Read more: Coinbase CEO: Trump Administration May ‘Rush Out’ Burdensome Crypto Wallet Rules
Also, smart contracts don’t necessarily have counterparties, Allaire said. If a business is trying to send a large payment independently using crypto, it would need the counterparties’ names and addresses. Institutional investors providing liquidity to a DeFi platform would presumably not be covered by such rules.
This could throw an entire segment of the blockchain industry into a legal gray area, the Digital Chamber’s Kim said.
“Treasury should not impose a rule that could have a deleterious impact on this promising area of development without understanding the benefits to innovation,” she said.
“What if you want to send to the Compound Protocol? There is no name and address, it’s a market,” Allaire said. “It could create a situation where the only way to use DeFi protocols is to be outside the U.S.”
This could even affect the Eth 2.0 staking contract, he said. To stake on the next iteration of the Ethereum blockchain, users must send 32 ETH to the smart contract, or about $20,000 – well over FinCEN’s limits.
“The vagueness of the rule also calls into question whether funds that were used in DeFi would or could be accepted if a user attempted to move those funds to a ‘hosted’ wallet,” Kim said.
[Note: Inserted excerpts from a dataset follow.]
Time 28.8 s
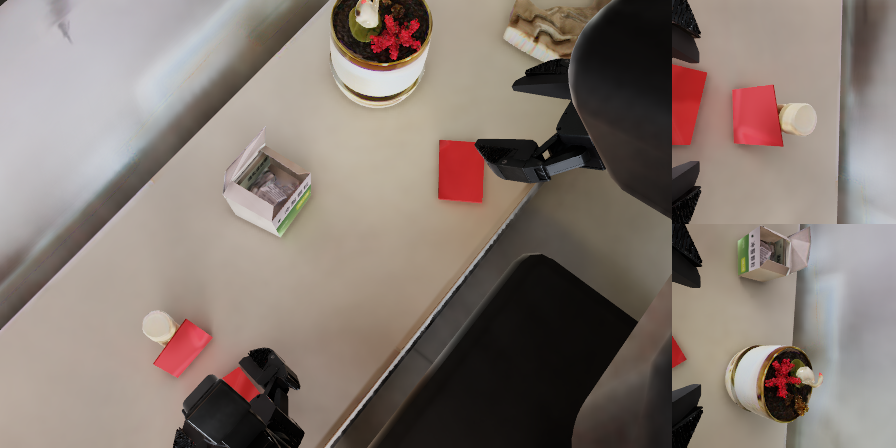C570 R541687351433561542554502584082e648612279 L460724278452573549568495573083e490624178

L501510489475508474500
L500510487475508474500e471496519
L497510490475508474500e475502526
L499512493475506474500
Allaire noted that the FinCEN rule raises new questions about privacy and how government regulators are approaching privacy concerns for digital cash. If exchanges are required to submit blockchain addresses, physical addresses and names to the agency, the federal government might be able to essentially track an individual’s digital activity.
This differs from how physical cash is treated, he said.
“When you walk out of a bank, they can report you did that, but they can’t track you,” he said. “There’s a massive amount of personally identifiable information that’s about to start getting blasted around the world.”
Moreover, the rule could prove counterproductive to FinCEN’s actual mission of tracking malicious actors, Jacobson said. While the new reporting requirements might drive bad actors away from U.S. exchanges, it’s likely they’d just set up shop at an offshore platform.
“In some ways that isn’t a bad thing but could hurt FinCEN’s regulatory objectives because they won’t collect [that data],” he noted.
Read more: Self-Hosted Bitcoin Wallets Become Front Line in Fight Over Crypto Regulations
The number of issues raised by the proposed rulemaking should mean that the comment period is extended and that the Treasury Department engages with industry participants, Allaire said.
Kim noted that the Customer Due Diligence Rule for banks took more than four years to implement, and saw an advanced notice of proposed rulemaking as well as extended conversations with the industry.
Advocacy groups and companies such as Coinbase have already begun preparing comment letters responding to FinCEN’s proposed rule.
Coin Center even set up a module to streamline the process for the general public to weigh in.
“If we don’t take the right approach the U.S. could end up significantly hamstrung versus other areas of the world in terms of development and innovation,” Casa’s Neuman said. “We definitely don’t want that to happen so it’s up to us to make sure.”